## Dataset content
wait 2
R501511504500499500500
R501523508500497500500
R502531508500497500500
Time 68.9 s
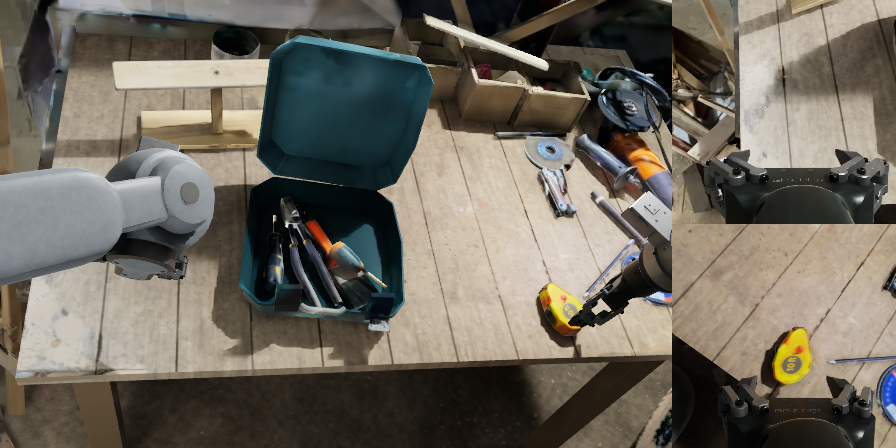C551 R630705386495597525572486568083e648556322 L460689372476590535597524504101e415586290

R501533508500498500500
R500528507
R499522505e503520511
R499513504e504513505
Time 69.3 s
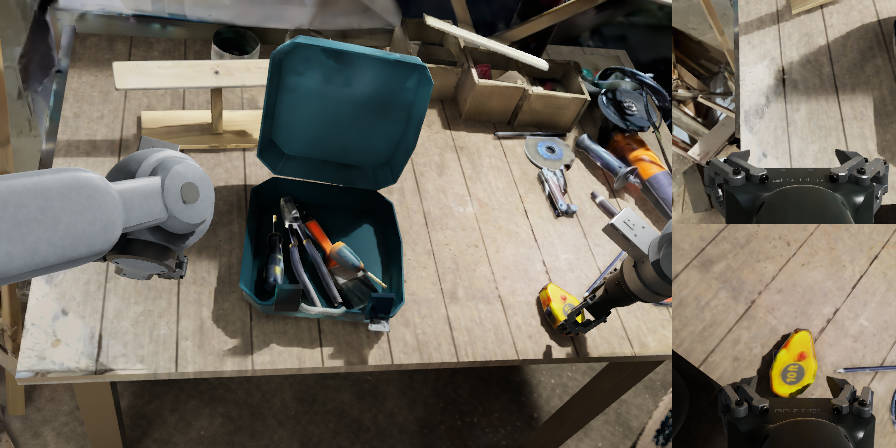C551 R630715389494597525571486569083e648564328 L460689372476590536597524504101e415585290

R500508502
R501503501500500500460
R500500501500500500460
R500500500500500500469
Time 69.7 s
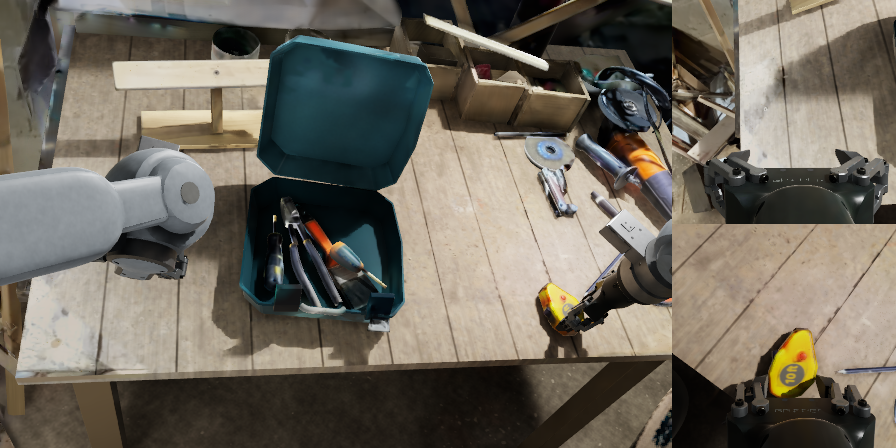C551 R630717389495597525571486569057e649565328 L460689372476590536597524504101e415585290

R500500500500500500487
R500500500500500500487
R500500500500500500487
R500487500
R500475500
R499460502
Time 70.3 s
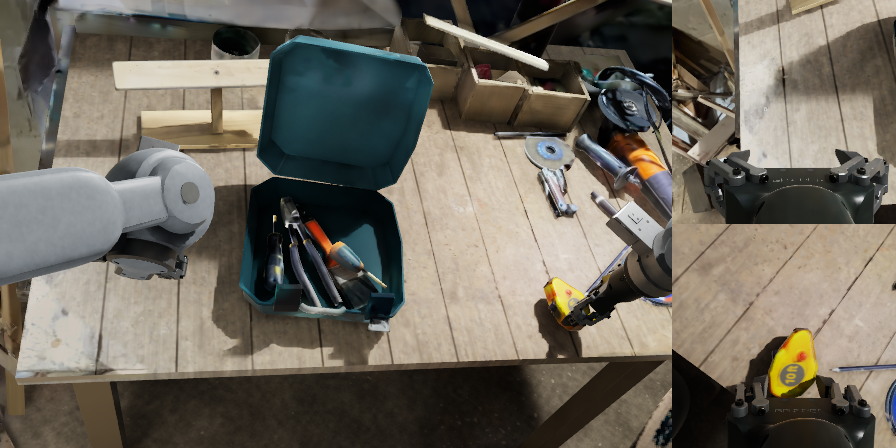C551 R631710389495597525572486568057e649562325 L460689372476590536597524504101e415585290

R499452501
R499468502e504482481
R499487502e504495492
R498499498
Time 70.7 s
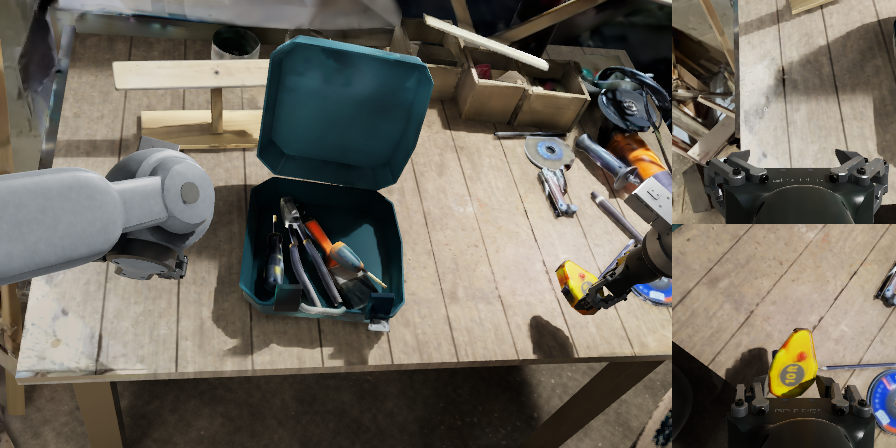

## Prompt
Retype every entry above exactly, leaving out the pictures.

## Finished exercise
wait 2
R501511504500499500500
R501523508500497500500
R502531508500497500500
Time 68.9 s
C551 R630705386495597525572486568083e648556322 L460689372476590535597524504101e415586290

R501533508500498500500
R500528507
R499522505e503520511
R499513504e504513505
Time 69.3 s
C551 R630715389494597525571486569083e648564328 L460689372476590536597524504101e415585290

R500508502
R501503501500500500460
R500500501500500500460
R500500500500500500469
Time 69.7 s
C551 R630717389495597525571486569057e649565328 L460689372476590536597524504101e415585290

R500500500500500500487
R500500500500500500487
R500500500500500500487
R500487500
R500475500
R499460502
Time 70.3 s
C551 R631710389495597525572486568057e649562325 L460689372476590536597524504101e415585290

R499452501
R499468502e504482481
R499487502e504495492
R498499498
Time 70.7 s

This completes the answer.